A semi-private nursing-home room in Oregon runs about $189,800 a year, among the highest in the nation and far more than most families can pay out of pocket for long. What makes nursing homes in Oregon affordable for most long-term residents is the Oregon Health Plan, the state's Medicaid program, which pays for nursing-facility care once a person meets the level-of-care and financial rules.

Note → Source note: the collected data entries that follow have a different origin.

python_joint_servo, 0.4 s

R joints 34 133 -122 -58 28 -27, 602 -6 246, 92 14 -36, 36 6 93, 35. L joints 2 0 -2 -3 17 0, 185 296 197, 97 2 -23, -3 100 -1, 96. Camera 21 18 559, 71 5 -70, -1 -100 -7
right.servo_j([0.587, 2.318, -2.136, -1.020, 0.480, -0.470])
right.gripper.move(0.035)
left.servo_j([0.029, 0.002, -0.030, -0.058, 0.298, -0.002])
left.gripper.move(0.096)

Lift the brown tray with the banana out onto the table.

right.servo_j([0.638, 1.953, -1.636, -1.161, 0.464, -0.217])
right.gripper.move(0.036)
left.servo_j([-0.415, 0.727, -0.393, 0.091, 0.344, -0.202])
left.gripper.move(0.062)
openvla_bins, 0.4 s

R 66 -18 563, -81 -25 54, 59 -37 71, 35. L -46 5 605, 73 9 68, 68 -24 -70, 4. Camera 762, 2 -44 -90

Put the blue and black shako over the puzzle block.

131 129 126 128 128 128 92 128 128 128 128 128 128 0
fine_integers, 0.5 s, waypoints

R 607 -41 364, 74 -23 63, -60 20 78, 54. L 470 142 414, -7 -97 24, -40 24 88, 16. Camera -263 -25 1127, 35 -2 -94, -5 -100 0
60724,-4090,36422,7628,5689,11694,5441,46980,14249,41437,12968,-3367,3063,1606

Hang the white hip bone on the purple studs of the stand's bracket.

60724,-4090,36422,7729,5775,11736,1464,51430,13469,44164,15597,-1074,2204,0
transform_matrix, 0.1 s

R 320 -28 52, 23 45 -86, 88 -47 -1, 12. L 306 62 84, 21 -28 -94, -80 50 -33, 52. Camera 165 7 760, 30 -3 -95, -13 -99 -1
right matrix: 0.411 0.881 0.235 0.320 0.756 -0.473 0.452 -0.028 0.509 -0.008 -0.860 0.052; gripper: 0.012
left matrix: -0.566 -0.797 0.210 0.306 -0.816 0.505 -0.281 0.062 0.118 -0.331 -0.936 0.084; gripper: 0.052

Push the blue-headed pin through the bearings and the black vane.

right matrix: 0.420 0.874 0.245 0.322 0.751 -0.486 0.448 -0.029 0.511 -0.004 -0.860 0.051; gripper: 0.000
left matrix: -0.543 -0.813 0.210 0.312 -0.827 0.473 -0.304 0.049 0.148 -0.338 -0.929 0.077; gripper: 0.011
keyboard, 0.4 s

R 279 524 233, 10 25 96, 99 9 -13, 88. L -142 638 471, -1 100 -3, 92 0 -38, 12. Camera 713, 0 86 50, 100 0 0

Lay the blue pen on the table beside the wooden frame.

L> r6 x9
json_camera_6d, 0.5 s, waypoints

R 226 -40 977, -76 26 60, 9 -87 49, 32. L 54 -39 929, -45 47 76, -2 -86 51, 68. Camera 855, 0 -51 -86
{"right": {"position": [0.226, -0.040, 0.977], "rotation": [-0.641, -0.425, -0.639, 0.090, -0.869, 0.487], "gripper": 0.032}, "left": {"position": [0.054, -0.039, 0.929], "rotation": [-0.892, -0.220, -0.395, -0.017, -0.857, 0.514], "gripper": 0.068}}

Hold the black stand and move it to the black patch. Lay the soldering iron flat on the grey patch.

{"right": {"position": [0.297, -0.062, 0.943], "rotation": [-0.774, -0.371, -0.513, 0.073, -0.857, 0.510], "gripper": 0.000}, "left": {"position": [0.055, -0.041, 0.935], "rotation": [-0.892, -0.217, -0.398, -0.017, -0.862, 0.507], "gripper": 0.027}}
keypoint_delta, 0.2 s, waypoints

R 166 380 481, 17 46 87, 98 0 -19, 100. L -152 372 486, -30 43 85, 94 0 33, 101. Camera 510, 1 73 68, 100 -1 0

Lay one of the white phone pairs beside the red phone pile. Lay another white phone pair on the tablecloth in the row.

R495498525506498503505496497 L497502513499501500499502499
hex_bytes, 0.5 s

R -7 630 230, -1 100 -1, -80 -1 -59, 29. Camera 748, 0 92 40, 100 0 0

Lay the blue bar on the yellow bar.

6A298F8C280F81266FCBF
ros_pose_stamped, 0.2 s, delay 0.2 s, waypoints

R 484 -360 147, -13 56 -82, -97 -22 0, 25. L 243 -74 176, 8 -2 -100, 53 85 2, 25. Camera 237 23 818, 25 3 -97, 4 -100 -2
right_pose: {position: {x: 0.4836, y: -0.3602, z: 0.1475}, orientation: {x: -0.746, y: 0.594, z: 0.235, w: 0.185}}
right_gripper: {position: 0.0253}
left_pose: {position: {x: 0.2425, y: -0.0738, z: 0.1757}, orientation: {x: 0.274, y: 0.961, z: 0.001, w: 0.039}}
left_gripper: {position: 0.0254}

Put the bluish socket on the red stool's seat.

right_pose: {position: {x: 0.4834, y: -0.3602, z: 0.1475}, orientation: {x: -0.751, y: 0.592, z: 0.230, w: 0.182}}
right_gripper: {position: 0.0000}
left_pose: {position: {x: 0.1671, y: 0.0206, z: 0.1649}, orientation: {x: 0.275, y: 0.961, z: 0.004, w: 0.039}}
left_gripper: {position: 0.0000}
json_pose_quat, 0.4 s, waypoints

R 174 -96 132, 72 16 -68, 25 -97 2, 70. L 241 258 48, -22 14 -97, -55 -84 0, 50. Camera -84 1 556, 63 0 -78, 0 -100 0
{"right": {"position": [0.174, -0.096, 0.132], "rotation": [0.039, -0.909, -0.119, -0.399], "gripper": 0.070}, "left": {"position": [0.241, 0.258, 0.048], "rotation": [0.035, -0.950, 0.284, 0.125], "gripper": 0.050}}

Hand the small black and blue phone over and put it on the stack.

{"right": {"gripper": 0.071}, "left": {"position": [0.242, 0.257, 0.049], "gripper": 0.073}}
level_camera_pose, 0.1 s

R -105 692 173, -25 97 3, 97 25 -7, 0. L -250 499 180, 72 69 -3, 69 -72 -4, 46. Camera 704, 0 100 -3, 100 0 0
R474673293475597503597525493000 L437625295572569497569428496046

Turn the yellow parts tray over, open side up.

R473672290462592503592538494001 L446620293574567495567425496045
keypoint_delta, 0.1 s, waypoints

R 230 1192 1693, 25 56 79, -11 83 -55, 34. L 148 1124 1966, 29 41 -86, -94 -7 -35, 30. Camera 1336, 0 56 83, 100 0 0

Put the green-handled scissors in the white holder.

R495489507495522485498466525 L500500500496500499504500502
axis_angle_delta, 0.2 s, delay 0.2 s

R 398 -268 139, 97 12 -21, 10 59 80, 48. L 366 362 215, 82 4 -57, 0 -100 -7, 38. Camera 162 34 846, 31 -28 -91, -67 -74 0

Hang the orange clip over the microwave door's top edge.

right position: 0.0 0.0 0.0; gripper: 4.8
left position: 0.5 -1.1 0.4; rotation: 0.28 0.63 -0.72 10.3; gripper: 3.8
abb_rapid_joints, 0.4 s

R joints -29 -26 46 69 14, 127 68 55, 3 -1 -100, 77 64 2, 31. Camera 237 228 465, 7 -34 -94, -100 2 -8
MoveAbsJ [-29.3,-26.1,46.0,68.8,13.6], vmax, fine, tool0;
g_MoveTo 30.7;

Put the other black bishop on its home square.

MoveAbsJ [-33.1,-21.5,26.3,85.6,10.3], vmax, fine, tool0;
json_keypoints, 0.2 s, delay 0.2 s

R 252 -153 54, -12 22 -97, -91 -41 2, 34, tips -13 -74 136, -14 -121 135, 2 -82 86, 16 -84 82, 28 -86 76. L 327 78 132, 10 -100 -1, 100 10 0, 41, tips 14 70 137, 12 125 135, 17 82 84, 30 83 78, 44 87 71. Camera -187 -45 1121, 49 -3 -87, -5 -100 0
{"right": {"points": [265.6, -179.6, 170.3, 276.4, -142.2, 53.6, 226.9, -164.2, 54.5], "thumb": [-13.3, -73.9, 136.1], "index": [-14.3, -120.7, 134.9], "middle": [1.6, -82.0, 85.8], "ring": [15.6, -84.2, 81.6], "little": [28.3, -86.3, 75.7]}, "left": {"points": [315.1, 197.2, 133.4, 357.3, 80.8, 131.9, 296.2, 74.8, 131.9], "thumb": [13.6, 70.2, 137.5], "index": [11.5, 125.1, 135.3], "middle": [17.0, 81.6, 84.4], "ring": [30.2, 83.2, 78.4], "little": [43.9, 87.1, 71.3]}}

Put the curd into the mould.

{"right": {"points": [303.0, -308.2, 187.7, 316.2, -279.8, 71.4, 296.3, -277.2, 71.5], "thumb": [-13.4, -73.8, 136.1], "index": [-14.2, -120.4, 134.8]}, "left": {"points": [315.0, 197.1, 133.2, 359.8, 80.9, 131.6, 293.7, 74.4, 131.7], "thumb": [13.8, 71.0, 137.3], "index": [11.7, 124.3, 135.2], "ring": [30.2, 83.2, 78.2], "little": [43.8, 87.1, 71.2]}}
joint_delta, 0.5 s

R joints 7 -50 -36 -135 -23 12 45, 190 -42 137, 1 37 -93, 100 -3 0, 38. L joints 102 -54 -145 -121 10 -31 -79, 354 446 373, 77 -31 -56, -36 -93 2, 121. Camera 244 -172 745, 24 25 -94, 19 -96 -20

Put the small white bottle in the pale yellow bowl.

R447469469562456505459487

This guide covers what a nursing home is, how to check a facility's quality before you choose one, what it actually costs in Oregon, and how Medicaid pays for long-term care.
In This Guide
- Key Takeaways
- What a Nursing Home Is
- How to Check a Facility's Quality
- What a Nursing Home Costs in Oregon
- Does Medicaid Pay for Nursing Homes?
- Frequently Asked Questions
What a Nursing Home Is
In Oregon, a nursing home is a skilled nursing facility. It provides 24-hour licensed nursing care, help with daily activities like bathing and dressing, and rehabilitation services such as physical, occupational, and speech therapy. That round-the-clock nursing is the line that separates it from assisted living, which is built for people who need help with daily tasks but not constant skilled care. A nursing home exists for medical needs lighter settings can't meet, like managing a feeding tube, IV medications, or an open pressure wound.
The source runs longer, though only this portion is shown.